This file must be saved and distributed to anyone who might run Terraform
By default the state is stored locally but when working in a team you should setup remote state.
State#
You can inspect the current state with
terraform show
resource "aws_instance" "example" {
ami = "ami-0c30afcb7ab02233d"
arn = "arn:aws:ec2:eu-west-2:632637550757:instance/i-0499e86428cd7ac4a"

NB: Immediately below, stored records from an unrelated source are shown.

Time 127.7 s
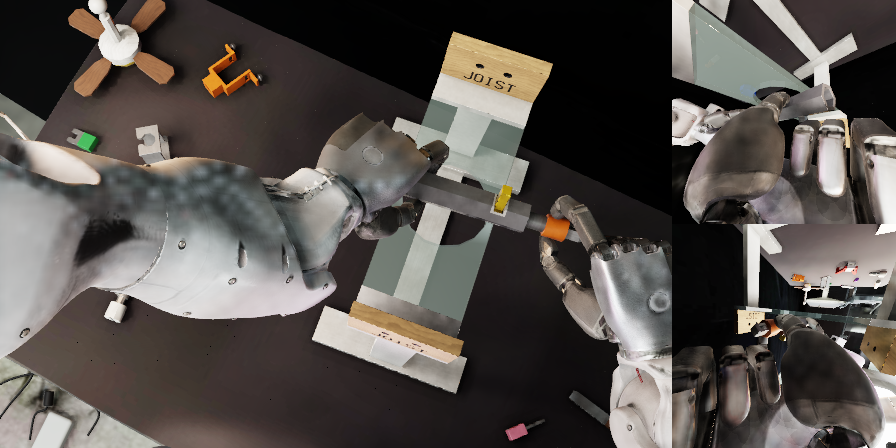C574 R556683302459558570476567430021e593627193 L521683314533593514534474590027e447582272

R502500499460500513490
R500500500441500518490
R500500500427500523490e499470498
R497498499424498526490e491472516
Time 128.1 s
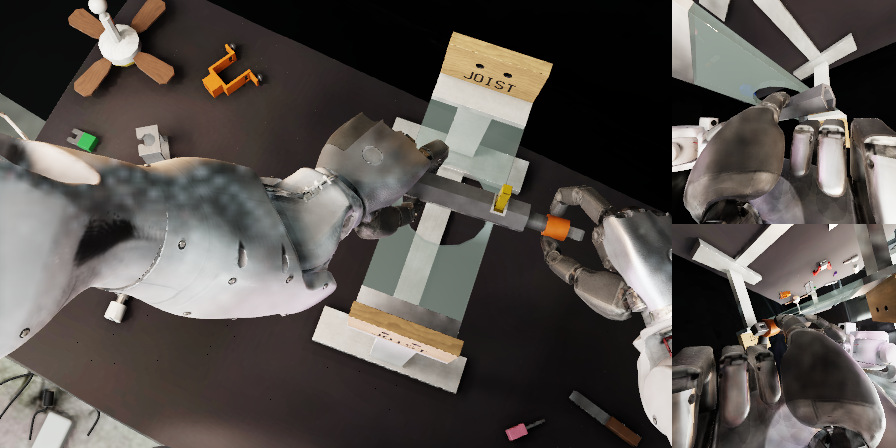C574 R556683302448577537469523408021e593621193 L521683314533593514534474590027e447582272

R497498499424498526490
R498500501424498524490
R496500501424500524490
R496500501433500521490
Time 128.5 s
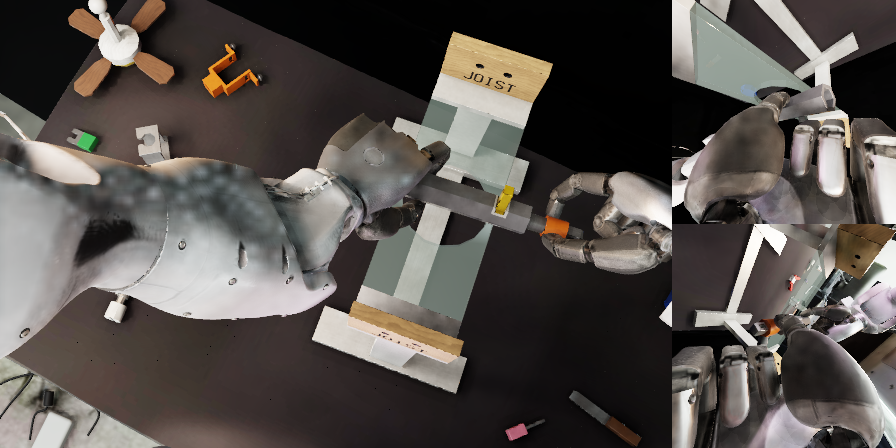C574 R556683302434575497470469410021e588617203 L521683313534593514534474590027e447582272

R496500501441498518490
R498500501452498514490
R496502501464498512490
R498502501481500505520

associate_public_ip_address = true
availability_zone = "eu-west-2a"
cpu_core_count = 1
cpu_threads_per_core = 1
disable_api_termination = false
ebs_optimized = false
get_password_data = false
id = "i-0499e86428cd7ac4a"
instance_state = "running"
instance_type = "t2.micro"
ipv6_address_count = 0
ipv6_addresses = []
monitoring = false
primary_network_interface_id = "eni-0cbe48527b1b1ec8d"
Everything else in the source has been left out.